Le Devoir

L’enfance perdue des Rohingyas

Environ 1400 enfants sont les seuls gagne-pain de leur famille dans les camps de réfugiés le long de la frontière avec le Myanmar

- SAM JAHAN à Balukhali, Bangladesh

Tahera Begum parcourt plus d’un kilomètre à pied à l’aube pour ramasser du petit bois pour ses parents et ses quatre frères et soeurs, un fardeau pour cette fillette de 10 ans propulsée chef de famille dans un des gigantesqu­es camps de réfugiés rohingyas.

« Je le fais, car personne d’autre dans ma famille ne le peut.

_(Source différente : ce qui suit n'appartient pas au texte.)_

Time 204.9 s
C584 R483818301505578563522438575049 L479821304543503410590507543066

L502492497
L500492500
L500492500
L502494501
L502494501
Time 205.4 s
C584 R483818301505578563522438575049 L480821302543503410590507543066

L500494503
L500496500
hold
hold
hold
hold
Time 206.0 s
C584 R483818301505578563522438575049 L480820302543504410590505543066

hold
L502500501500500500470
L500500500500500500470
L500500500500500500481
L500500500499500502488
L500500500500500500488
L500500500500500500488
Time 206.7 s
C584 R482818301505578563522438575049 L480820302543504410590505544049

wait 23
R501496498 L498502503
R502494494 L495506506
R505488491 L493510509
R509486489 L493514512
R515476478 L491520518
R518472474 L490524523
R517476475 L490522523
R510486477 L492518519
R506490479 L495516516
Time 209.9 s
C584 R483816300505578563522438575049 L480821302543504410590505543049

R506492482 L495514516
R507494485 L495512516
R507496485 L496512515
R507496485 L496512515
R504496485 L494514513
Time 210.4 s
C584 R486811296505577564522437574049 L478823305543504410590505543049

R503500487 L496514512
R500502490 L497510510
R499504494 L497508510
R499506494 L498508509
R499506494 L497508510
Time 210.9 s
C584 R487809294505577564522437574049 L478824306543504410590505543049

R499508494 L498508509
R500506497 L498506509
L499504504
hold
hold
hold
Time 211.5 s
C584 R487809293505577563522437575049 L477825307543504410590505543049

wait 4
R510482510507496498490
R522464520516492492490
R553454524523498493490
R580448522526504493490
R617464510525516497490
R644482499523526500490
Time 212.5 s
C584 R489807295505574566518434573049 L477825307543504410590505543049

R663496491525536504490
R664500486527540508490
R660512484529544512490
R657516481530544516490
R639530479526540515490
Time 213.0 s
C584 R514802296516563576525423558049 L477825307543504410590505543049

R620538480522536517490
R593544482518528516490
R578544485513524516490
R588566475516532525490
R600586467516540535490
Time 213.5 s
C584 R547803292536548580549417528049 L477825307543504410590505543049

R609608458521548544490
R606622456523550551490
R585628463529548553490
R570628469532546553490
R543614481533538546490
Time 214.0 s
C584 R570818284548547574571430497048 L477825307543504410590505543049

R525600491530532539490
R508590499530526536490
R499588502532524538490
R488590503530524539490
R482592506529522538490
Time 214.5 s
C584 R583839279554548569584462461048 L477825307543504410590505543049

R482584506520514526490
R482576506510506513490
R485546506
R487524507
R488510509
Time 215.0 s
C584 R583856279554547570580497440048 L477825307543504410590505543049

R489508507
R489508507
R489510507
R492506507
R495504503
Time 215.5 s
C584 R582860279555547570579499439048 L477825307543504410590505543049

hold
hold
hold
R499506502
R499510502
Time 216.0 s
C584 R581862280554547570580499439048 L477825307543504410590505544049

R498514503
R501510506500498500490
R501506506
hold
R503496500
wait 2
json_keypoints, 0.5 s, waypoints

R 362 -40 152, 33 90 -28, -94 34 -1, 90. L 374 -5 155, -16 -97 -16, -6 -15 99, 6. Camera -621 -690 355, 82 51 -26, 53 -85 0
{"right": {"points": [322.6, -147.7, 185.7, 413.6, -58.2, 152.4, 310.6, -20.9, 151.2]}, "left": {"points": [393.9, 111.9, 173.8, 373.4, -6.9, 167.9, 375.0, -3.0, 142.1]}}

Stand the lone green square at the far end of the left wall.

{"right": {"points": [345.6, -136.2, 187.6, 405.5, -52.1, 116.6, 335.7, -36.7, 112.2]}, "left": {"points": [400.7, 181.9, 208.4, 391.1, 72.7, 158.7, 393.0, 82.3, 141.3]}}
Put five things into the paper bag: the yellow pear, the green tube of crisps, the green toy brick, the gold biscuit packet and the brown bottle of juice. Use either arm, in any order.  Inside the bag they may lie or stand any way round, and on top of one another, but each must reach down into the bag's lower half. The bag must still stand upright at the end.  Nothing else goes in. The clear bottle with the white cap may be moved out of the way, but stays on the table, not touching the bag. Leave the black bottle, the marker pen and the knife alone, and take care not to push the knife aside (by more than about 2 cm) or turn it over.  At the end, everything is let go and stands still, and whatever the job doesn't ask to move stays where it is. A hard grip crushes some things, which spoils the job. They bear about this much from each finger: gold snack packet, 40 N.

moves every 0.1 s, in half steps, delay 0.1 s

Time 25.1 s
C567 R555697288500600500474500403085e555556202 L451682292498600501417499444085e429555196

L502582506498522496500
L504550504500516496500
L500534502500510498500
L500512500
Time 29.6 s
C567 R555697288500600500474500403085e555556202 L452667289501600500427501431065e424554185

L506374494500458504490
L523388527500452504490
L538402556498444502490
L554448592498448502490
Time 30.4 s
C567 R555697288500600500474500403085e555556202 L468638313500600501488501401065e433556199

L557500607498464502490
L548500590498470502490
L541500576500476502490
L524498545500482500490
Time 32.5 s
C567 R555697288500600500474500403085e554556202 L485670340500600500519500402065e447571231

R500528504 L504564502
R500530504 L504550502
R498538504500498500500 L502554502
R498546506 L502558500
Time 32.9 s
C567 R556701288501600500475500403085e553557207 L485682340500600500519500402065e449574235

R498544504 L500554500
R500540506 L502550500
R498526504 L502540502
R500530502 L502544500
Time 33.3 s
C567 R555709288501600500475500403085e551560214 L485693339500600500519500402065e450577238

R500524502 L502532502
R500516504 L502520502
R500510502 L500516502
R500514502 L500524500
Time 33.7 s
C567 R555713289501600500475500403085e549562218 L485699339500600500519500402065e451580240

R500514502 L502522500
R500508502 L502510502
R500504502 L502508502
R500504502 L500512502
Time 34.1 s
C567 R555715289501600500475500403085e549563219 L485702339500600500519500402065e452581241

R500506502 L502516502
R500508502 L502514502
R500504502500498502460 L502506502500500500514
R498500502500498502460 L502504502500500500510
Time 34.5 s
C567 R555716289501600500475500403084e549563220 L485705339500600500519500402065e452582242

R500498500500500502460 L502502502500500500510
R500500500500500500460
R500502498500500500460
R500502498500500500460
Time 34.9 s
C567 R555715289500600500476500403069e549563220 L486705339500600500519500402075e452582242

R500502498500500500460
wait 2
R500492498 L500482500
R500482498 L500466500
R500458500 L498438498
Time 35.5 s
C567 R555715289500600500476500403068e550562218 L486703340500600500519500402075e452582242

Mes deux parents sont malades. Ils ne peuvent pas se déplacer sans aide», explique Tahera à l’AFP en découpant des légumes dans la cabane de bâches familiale du camp de Balukhali, dans le sud du Bangladesh.

Environ 1400 enfants sont les seuls gagne-pain de leur famille dans ces cités de tentes le long de la frontière bangladobi­rmane. Plus de 600 000 musulmans rohingyas du Myanmar ont trouvé abri au Bangladesh voisin pour fuir ce que l’ONU considère comme une épuration ethnique.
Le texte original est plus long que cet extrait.